I am currently working on a Web Services VA-based connector and encountering the following issues:
I am using custom authentication, where I receive a sessionID in the response. This sessionID needs to be reused to authenticate subsequent endpoint calls.
When testing in Postman, the “Get All Users” API returns the expected response. However, within SailPoint, the results are not as expected.
During account aggregation, I have implemented Before and After rules for pagination. The issue is that a new sessionID is being generated for each request, instead of reusing the existing session.
Additional Information:
Maximum number of concurrent logins allowed for the service account: 10
Default session timeout for a single API login: 60 minutes
Could you please assist in identifying the root cause and suggest a solution?
I don’t know what your configuration looks like, but for me, custom authentication requires the authentication type to be set to “Custom Authentication”, and an HTTP operation with operation type “Custom Authentication”. Then you store the response, sessionID in this case, so that it can be reused in the remaining requests, using response mapping or an afterOperation rule. Finally, under Additional Settings, fill in any necessary errors so that ISC knows when to re-auth. For example:
The point within an operation that custom authentication is triggered may vary depending on the operation you configure.
When performing a Test Connection, the system first executes the custom authentication operation or endpoint. This step is important as it retrieves the customaccesstoken or other authentication-related attributes, which are then utilized in the headers or body of the Test Connection operation.
For other operations, the system first verifies whether the customaccesstoken or any related authentication attributes are saved. If they are, it utilizes them. If not, it executes the custom authentication operation or endpoint to generate the customaccesstoken or any related authentication attributes.
If an operation fails, the system checks the returned exception code. If the code is 401 or if the error code/message matches one is configured in the HTTP Error field on the Additional Settings menu page, it triggers a custom authentication operation or endpoint. This process generates a customaccesstoken or any related authentication attributes. For more information on the HTTP Error field, refer to HTTP Errors.
by default, the connector only gets the new session every time for test connection op and other ops reuse unless you configure the error msg explicitly to catch it and get new session.
can you post your custom auth config and also curious about the rules for pagination. if you can post the rule.
The issue was resolved by passing the Session ID in the request headers before the operation rule executes and then using that same Session ID in the after-operation rule to properly close the session for each HTTP call.
But Accounts Scanned showing more than actual accounts.
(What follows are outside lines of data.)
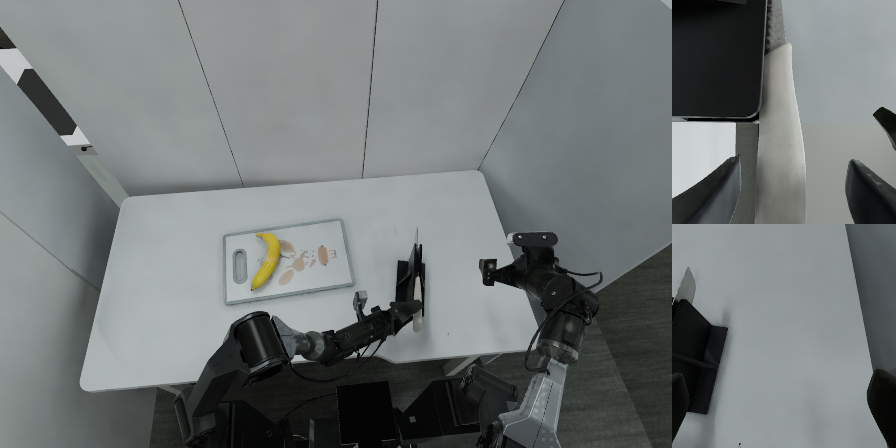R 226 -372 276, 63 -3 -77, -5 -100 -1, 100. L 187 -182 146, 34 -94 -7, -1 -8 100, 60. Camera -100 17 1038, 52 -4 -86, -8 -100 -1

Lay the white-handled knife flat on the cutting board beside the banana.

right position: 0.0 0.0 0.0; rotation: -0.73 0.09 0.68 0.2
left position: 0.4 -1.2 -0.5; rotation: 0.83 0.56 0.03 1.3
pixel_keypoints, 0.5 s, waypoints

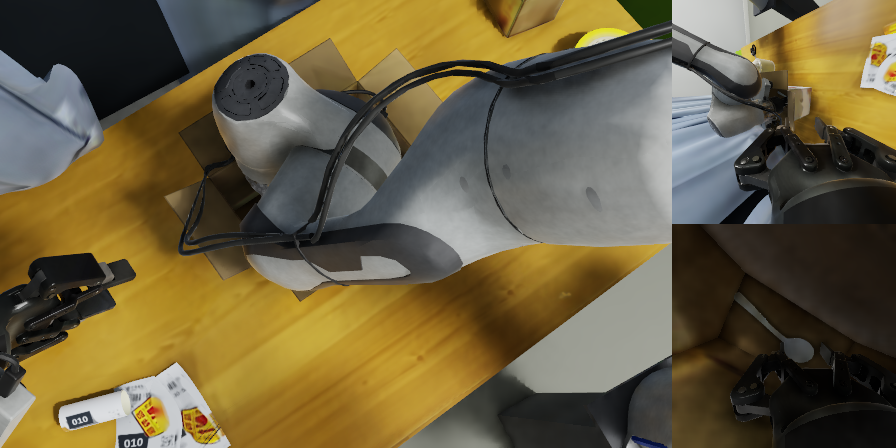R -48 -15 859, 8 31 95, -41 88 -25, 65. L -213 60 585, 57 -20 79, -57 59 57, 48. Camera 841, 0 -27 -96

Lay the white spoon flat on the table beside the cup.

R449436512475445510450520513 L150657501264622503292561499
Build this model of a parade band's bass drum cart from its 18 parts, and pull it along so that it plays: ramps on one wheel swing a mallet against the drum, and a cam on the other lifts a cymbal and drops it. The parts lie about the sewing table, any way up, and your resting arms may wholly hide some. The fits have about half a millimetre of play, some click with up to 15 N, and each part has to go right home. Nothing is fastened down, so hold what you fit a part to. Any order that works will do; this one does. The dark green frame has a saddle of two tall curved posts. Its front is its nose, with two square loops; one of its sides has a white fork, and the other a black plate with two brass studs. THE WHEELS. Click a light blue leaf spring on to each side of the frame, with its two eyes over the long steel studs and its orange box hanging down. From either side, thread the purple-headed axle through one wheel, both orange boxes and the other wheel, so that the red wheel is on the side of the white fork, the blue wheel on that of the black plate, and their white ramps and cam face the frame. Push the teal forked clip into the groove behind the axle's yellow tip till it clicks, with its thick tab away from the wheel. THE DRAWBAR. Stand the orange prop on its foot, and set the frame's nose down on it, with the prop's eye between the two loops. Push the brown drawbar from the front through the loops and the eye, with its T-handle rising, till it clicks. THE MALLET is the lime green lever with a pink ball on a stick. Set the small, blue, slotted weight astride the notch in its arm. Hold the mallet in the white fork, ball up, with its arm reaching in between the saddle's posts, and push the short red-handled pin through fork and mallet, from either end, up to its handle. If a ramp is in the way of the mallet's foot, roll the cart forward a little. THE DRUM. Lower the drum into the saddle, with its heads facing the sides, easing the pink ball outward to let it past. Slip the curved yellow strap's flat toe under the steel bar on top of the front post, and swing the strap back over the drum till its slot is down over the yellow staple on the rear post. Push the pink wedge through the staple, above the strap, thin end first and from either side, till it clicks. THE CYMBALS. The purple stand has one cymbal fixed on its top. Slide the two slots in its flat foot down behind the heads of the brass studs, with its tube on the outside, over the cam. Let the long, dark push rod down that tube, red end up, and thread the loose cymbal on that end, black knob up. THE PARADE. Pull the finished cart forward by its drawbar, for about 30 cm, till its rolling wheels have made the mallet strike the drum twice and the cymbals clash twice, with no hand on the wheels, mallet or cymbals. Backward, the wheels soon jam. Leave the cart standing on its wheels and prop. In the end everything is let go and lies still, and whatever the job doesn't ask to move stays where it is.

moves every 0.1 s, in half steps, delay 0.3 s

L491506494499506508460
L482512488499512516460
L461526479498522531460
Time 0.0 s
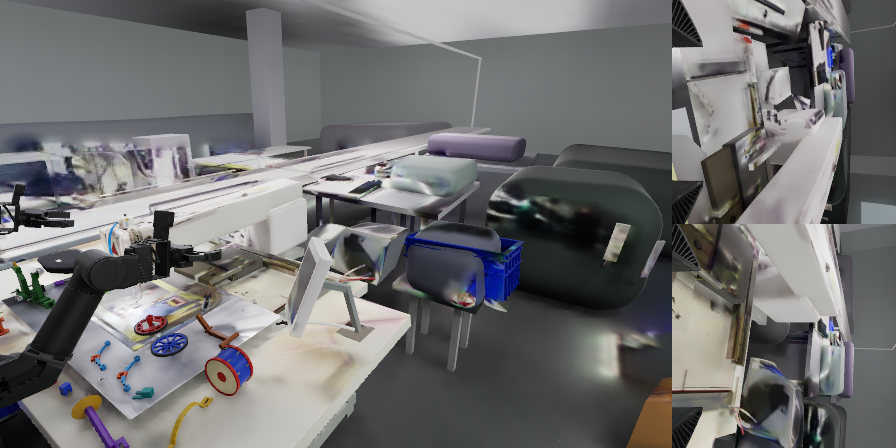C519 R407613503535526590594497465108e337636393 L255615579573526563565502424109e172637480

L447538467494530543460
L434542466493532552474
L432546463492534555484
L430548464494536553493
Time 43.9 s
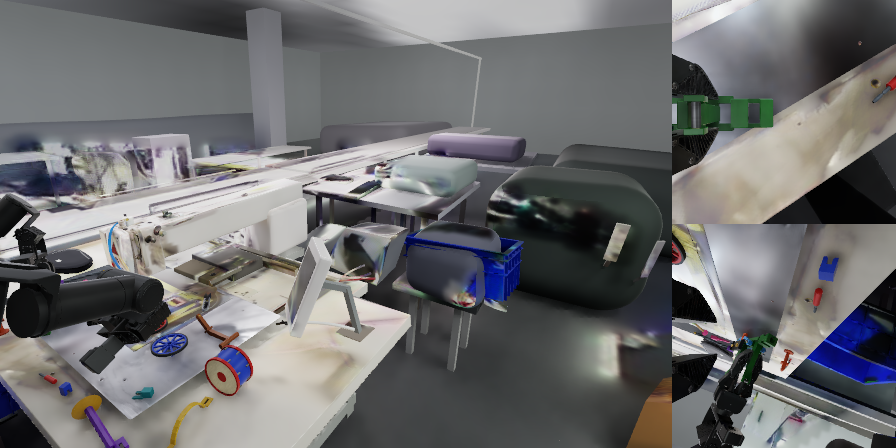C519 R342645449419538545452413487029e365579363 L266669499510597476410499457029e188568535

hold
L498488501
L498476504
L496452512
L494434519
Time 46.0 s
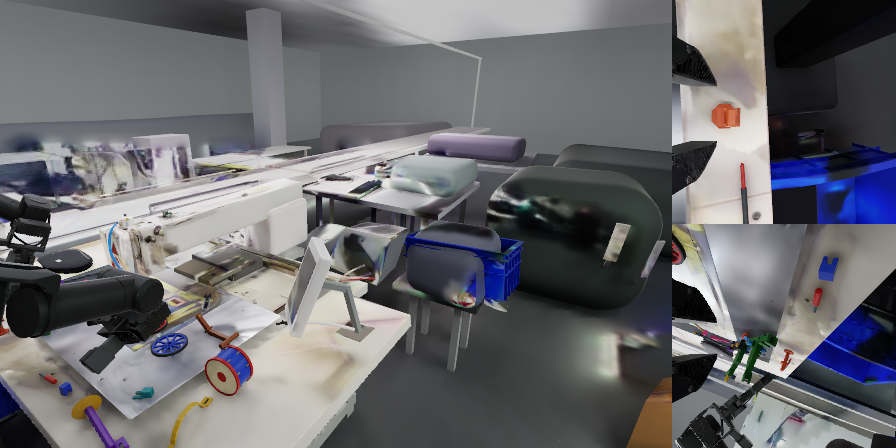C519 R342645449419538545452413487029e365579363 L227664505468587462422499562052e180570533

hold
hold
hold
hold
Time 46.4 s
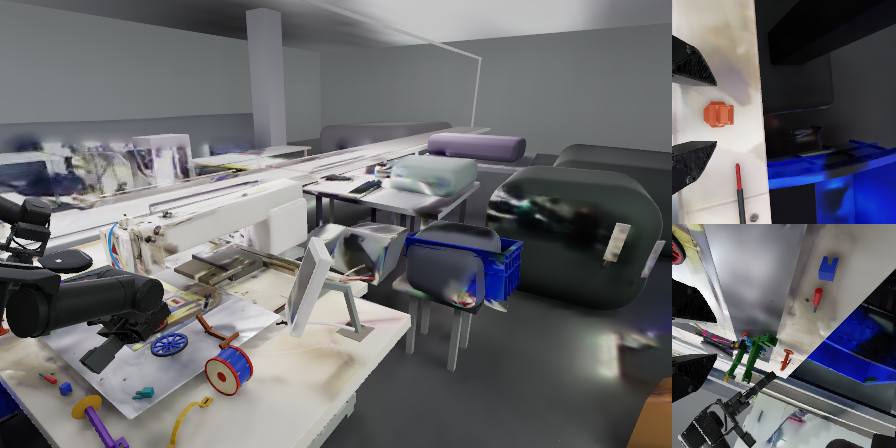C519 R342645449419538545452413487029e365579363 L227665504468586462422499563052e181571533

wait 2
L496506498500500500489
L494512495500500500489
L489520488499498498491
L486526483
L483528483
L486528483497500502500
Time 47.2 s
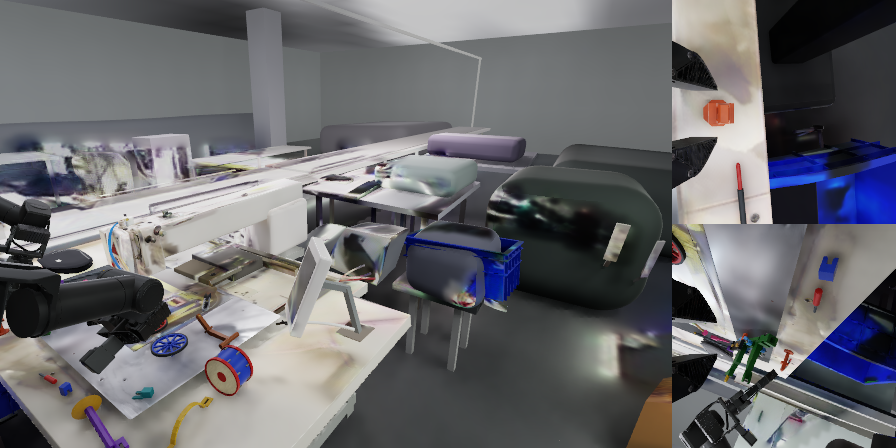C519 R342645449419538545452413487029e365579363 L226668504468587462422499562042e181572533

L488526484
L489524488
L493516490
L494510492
I would suspect something with your before and after rules, if the object count has changed that much.
Back to your API always returning a 200 response code, doesn’t it still provide a message in the response that your not authenticated? You just need to make sure that message is configured in the Additional Settings page. @lampard08 posted the link to the relevant doc.
Also, as @BBR1 mentioned, you need to be checking your VA logs to see what exactly is happening before, during, and after each of the configured HTTP operations. I like to use something like this to more easily navigate the VA logs:
The $1 and $2 are just placeholders for source name and timestamp, but you can filter on anything you like. The jq makes the json more readable. Using less makes the output scrollable/searchable. When you are using less, the -R helps to preserve the formatting the jq provides.